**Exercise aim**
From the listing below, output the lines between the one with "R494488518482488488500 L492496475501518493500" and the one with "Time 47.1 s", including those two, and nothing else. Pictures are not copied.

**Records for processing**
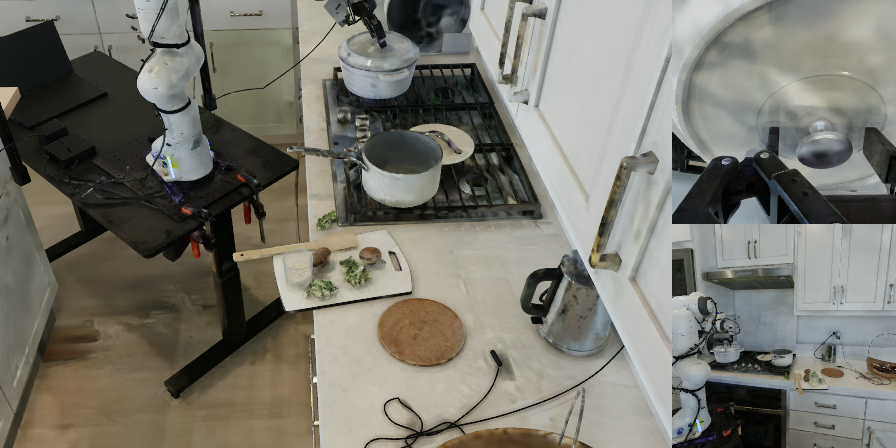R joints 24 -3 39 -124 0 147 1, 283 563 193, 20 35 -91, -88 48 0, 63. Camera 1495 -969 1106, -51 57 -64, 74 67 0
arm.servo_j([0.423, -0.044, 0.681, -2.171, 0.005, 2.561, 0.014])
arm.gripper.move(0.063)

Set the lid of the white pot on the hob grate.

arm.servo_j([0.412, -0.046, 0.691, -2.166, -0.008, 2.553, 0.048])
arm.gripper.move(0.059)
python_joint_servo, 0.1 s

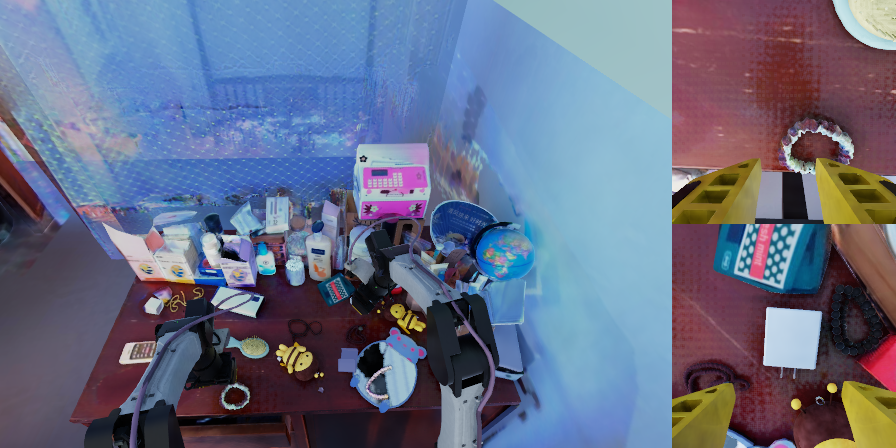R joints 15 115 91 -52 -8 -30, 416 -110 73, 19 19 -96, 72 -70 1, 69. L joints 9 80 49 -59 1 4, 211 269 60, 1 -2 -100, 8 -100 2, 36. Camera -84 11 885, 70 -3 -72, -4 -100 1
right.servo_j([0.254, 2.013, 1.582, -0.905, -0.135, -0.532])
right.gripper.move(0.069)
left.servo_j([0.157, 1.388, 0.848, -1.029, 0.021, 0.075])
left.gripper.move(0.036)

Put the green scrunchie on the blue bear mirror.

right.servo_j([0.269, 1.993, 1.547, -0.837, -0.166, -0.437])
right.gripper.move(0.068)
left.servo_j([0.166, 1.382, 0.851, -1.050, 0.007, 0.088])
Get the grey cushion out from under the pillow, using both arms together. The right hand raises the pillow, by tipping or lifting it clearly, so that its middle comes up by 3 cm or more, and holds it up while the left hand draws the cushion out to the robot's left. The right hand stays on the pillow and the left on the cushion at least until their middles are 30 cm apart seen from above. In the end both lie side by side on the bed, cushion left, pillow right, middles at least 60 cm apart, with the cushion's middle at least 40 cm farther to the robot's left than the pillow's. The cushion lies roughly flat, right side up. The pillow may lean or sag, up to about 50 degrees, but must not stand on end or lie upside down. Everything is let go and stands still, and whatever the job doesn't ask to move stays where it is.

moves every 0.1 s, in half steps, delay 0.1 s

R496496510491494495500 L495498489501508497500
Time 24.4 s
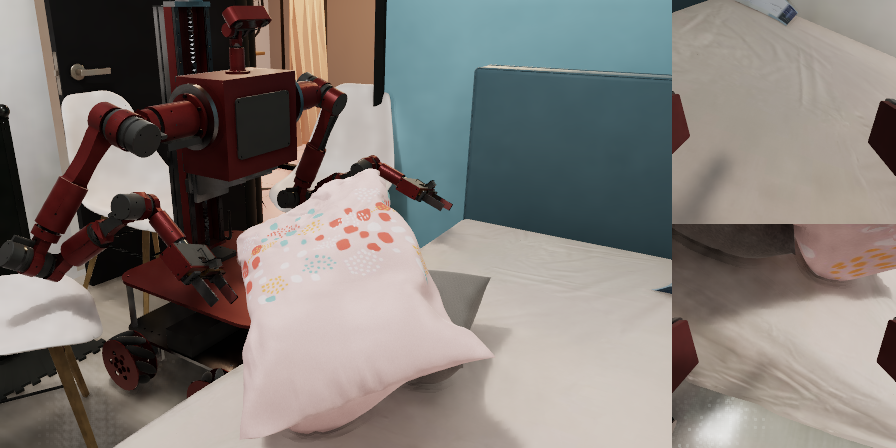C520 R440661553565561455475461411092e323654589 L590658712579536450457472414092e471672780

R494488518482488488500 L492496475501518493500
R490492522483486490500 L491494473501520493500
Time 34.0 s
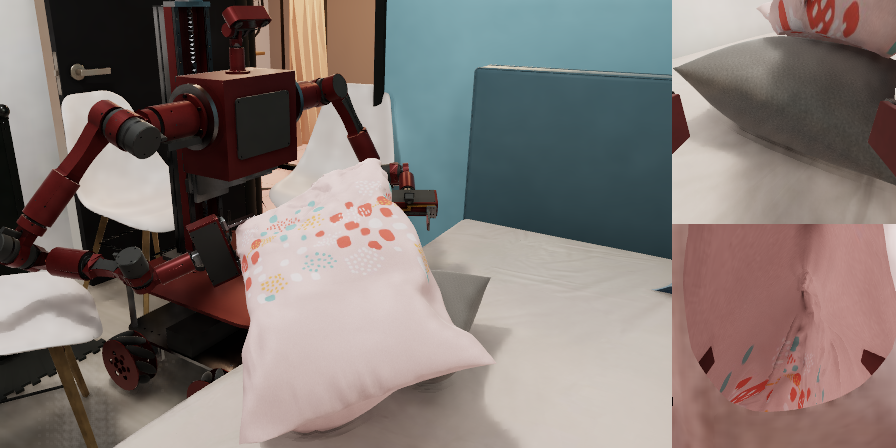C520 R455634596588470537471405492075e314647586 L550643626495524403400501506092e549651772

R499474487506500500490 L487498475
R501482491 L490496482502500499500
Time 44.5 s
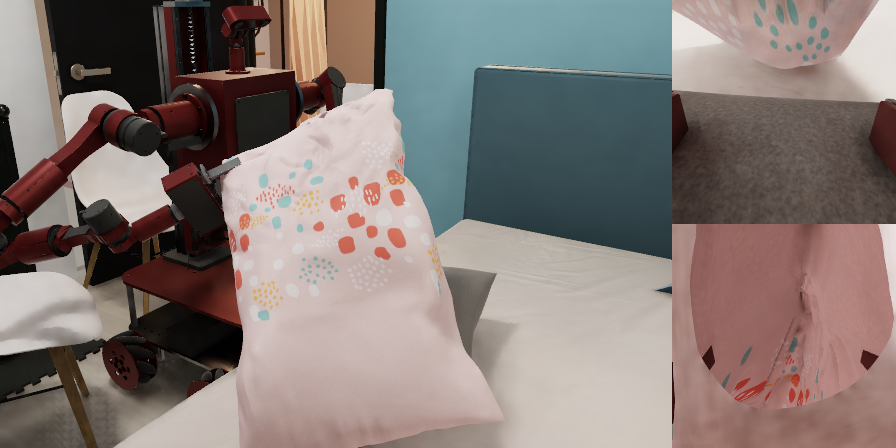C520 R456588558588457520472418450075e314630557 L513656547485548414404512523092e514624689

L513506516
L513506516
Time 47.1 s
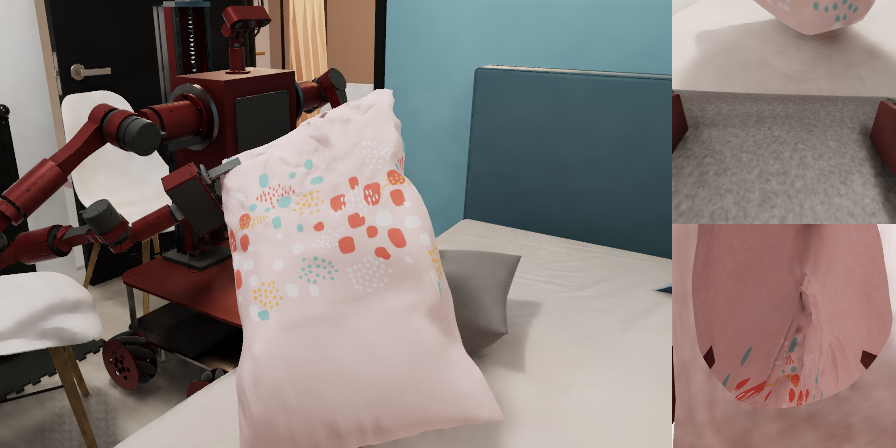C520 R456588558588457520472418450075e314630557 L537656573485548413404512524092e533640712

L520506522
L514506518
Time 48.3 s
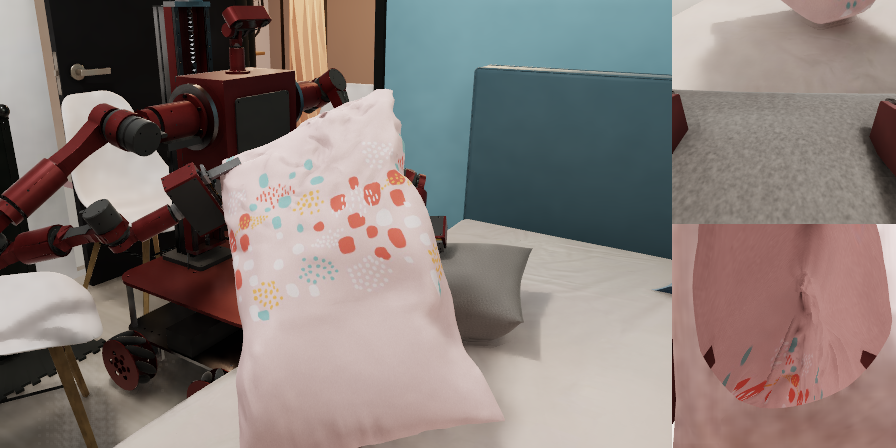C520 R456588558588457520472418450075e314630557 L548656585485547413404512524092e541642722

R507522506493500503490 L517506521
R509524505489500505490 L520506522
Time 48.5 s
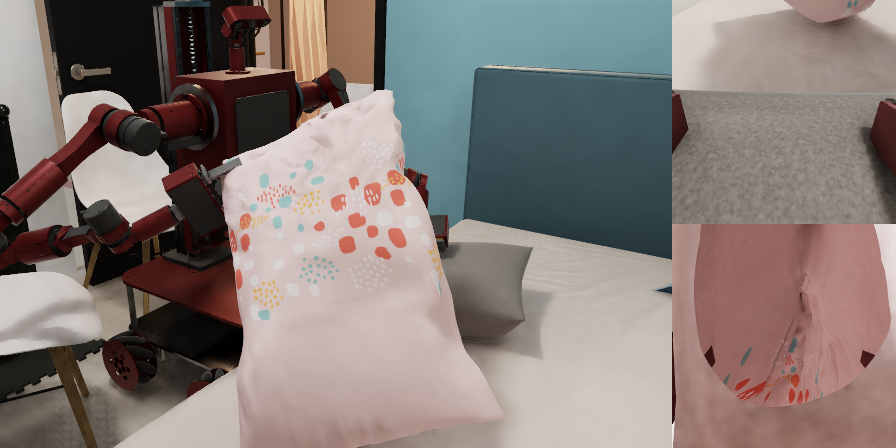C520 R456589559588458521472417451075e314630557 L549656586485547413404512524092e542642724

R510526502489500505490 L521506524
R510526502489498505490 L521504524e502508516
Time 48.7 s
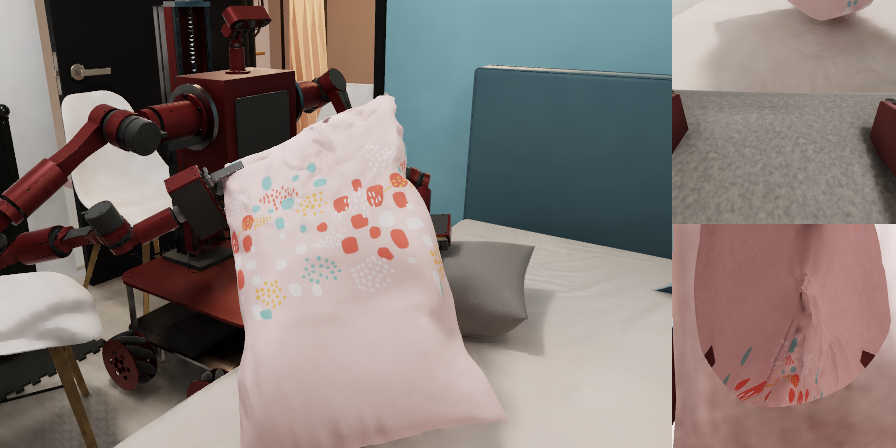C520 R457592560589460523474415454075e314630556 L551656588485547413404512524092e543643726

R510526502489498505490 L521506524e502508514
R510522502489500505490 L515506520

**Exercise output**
R494488518482488488500 L492496475501518493500
R490492522483486490500 L491494473501520493500
Time 34.0 s
C520 R455634596588470537471405492075e314647586 L550643626495524403400501506092e549651772

R499474487506500500490 L487498475
R501482491 L490496482502500499500
Time 44.5 s
C520 R456588558588457520472418450075e314630557 L513656547485548414404512523092e514624689

L513506516
L513506516
Time 47.1 s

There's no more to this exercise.